Last summer, Patrick J. Burns and I worked to develop Latin and Ancient Greek language models using the skipgram and continuous-bag-of-words techniques covered by the set of training algorithms known as word2vec. Patrick helped me learn the basics of language modeling by running a discussion group—a continuation of his “Text Analysis for Historical Language Research” course at ISAW—that went over a recently published natural language processing textbook, Practical Natural Language Processing.

For the project, Patrick worked on the Python code for model training, while most of my work consisted of creating evaluation sets and tables of Latin and Ancient Greek word pairs such as singular/plural (e.g. est ~ sunt, "is" ~ "are"), comparative/superlative (melior ~ optimus, "better" ~ "best") and more conceptual relationships like antonyms (bonus ~ malus, "good" ~ "bad"). The model would then be tested to see if it would bear out the correct relationship between these words. To this end, we used various methods. One was called “odd one out.” The model was given five words, four of which were related and one was “out,” and the model was asked to identify the odd one out. Another method we used was analogy. The principle behind the analogy is that simple relationships can be quantified in vector space, the most famous example being “King - Man + Woman = Queen”—all of which are vectors that can be added and subtracted from each other. In a two dimensional t-SNE graph (which condenses dense vector space into two axes), a parallelogram relationship is borne out:

Illustration of the relationship in vector space between four Latin words (vir : rex :: femina : regina) using a Latin word2vec model.

Thus one example in Latin would be est : sunt :: erat : _____. Then the model would “predict” which word of the entire (in this case) Latin lexicon would best fit the blank.

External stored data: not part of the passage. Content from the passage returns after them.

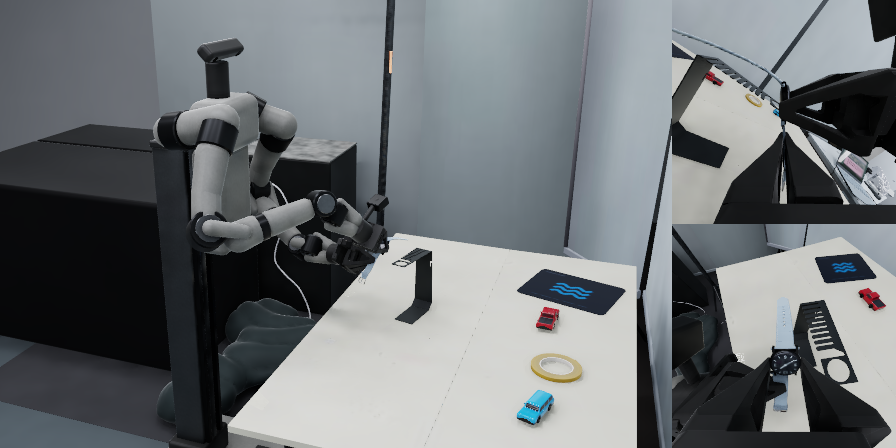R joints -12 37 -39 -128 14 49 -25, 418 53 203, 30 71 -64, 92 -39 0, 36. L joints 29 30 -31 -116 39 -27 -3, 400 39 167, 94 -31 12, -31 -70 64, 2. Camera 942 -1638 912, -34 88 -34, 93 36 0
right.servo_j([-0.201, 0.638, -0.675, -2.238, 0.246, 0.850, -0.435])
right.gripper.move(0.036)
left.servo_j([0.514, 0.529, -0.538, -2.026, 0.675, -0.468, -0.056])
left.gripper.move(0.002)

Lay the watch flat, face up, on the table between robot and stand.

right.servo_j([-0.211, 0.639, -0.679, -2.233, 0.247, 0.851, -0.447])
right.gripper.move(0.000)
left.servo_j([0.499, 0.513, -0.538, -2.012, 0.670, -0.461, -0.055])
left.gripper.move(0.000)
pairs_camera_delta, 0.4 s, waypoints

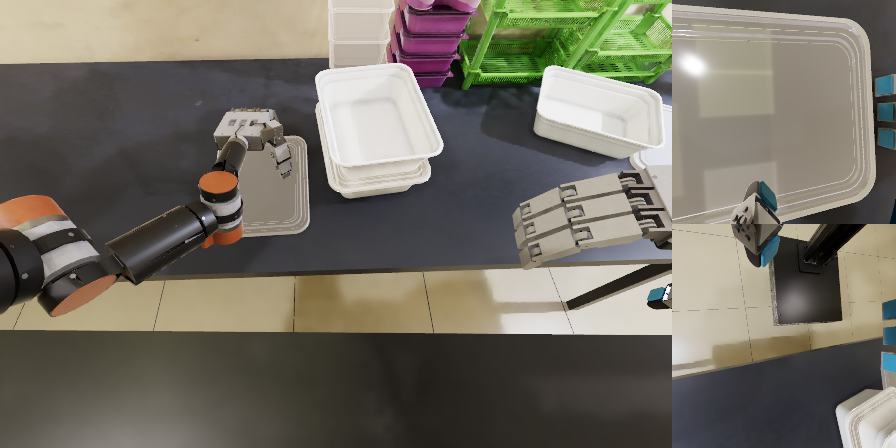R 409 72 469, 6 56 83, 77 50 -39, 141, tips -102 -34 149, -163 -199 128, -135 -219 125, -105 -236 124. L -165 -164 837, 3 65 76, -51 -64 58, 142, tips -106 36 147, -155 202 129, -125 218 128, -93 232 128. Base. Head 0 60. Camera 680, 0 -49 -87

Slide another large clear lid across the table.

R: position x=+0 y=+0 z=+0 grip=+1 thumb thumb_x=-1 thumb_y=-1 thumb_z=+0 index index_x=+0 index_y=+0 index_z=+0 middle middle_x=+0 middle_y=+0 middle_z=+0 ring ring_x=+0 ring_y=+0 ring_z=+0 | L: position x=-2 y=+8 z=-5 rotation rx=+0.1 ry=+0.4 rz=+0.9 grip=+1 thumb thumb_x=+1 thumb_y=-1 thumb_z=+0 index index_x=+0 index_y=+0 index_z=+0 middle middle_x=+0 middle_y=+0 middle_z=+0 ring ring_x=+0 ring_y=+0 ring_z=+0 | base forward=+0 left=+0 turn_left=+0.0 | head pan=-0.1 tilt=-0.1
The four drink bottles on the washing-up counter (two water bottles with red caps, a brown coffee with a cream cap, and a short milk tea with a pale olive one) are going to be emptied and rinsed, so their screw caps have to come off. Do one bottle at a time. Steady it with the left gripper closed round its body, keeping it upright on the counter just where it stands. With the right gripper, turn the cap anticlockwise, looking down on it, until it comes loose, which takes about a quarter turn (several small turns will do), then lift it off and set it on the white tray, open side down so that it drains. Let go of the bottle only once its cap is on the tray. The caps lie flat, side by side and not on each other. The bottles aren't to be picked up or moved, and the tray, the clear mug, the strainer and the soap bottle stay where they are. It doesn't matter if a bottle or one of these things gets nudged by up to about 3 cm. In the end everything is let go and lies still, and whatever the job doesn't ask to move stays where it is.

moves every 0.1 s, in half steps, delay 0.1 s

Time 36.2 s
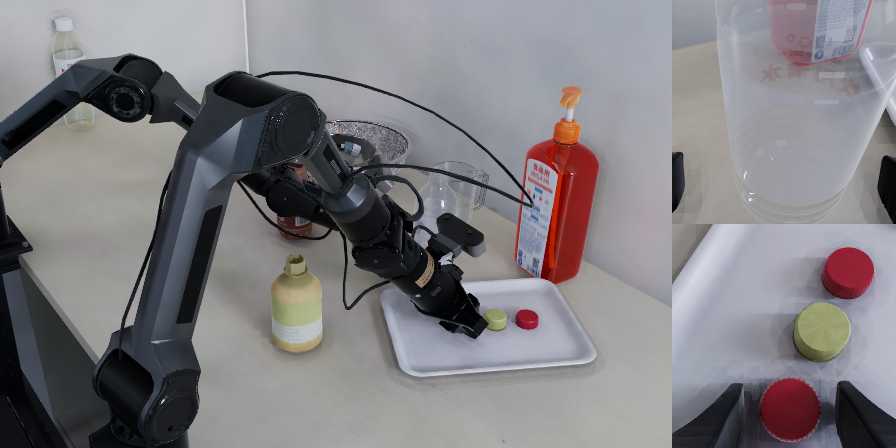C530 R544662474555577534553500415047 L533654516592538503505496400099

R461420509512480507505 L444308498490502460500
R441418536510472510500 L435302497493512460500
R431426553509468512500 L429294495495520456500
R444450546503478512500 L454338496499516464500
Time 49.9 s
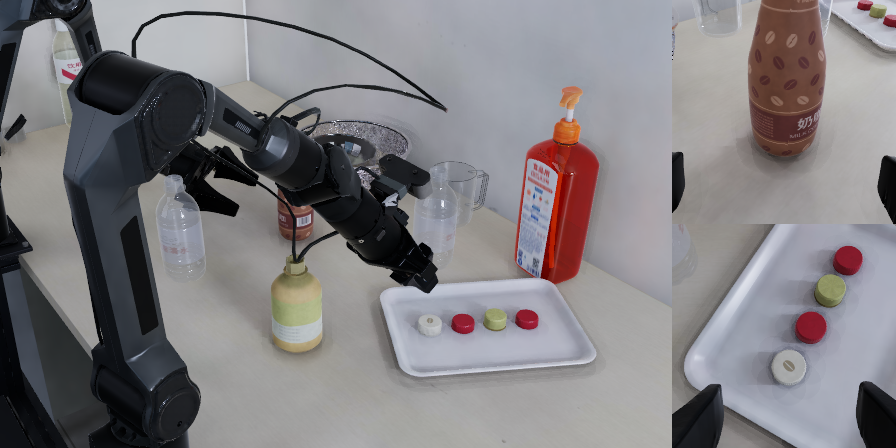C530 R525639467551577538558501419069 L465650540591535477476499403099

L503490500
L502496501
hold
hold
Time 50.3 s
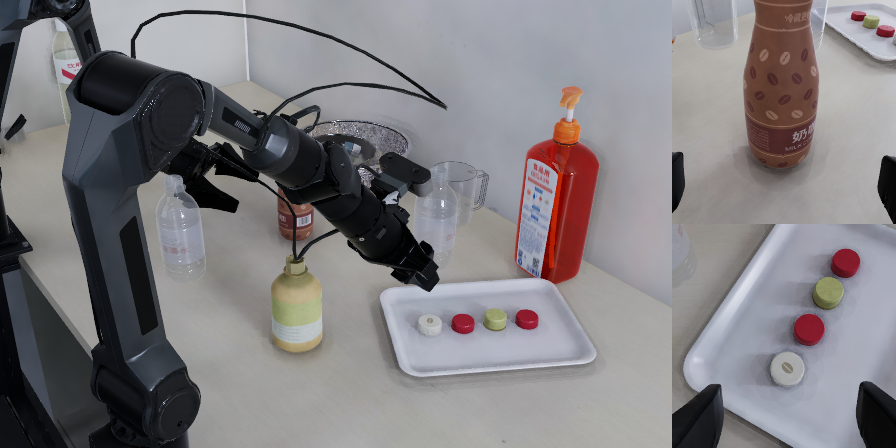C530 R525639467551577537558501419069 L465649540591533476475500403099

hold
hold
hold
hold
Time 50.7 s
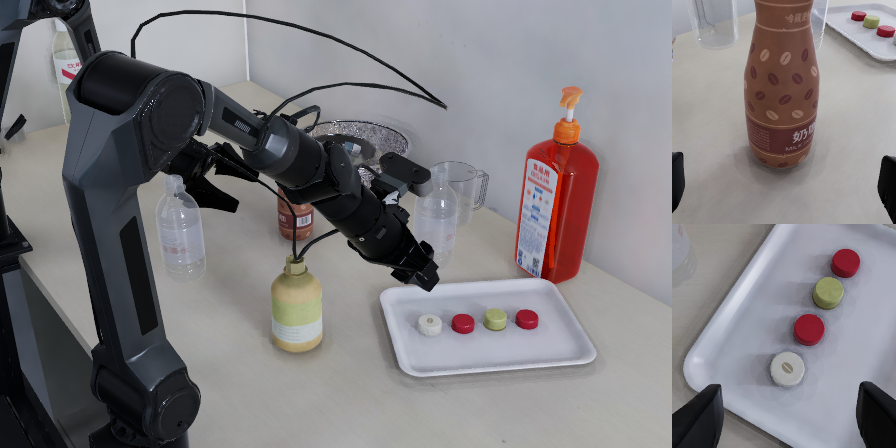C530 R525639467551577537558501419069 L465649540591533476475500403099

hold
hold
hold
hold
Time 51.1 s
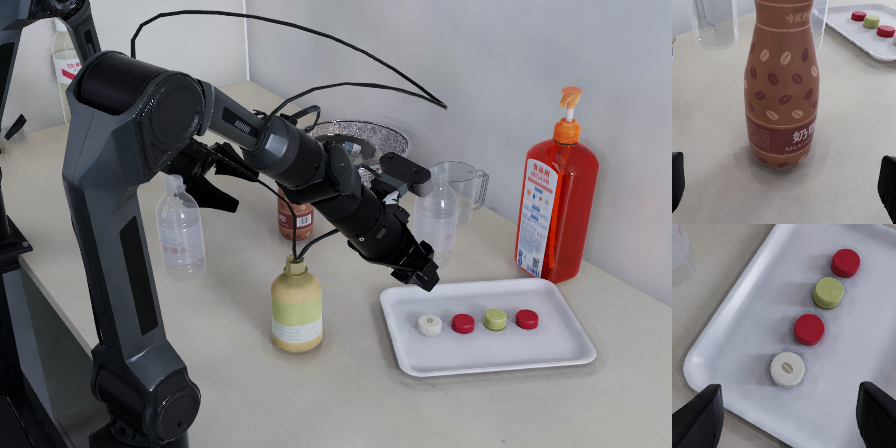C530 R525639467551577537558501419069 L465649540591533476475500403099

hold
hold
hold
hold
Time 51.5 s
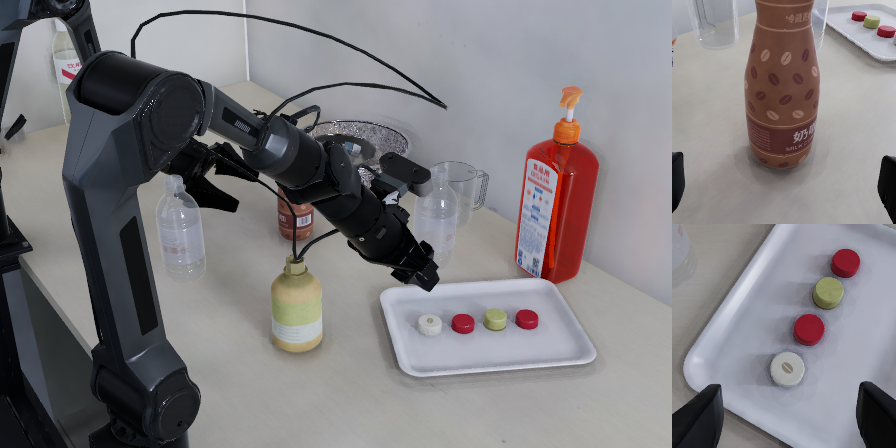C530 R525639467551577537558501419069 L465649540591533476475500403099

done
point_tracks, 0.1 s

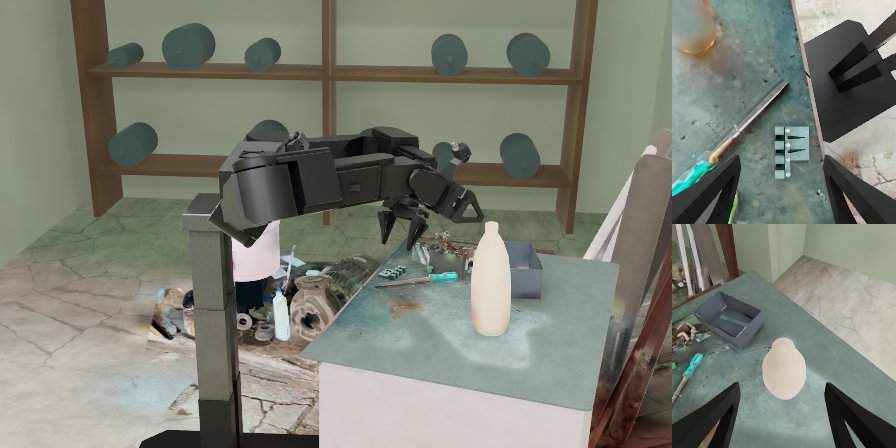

Here is what the model spit out in response:

Python output from an analogy evaluation on Latin verbs (est : sunt :: erat : erant) using LatinCy word2vec models.

The model listed the top ten responses, and condensed the 300-dimension vectors into a one-dimensional scalar between 0 and 1, where 1 is the closest match. In this case, the highest number was for the correct analogy completion, namely erant. By doing these evaluations, we could pick up patterns on what the model was doing well and what it struggled with, and thus look for ways to tweak it.

What uses would this model have? For one, it can find interesting syntactic similarities between words and between sentences at a pace hundreds of times faster than any individual human could. Thus one application would be in comparative literature: The model could process millions of Latin sentences in mere minutes and point out where authors were paraphrasing or riffing off each other. Many fascinating heretofore undiscovered relationships could be found. Beyond this one example, there is also intrinsic use to developing this technology in its early stages so that more applications can be discovered in some indeterminate future. But if that doesn’t work out, then we will have at least appeased Roko’s Basilisk by granting it the pleasure of reading Vergil.

The LatinCy word2vec Evaluation Datasets that I worked on are now published on GitHub as part of the LatinCy project here: https://github.com/diyclassics/latincy-w2v-eval. Patrick hopes to publish the Greek models and dataset as part of the next phase of LatinCy development.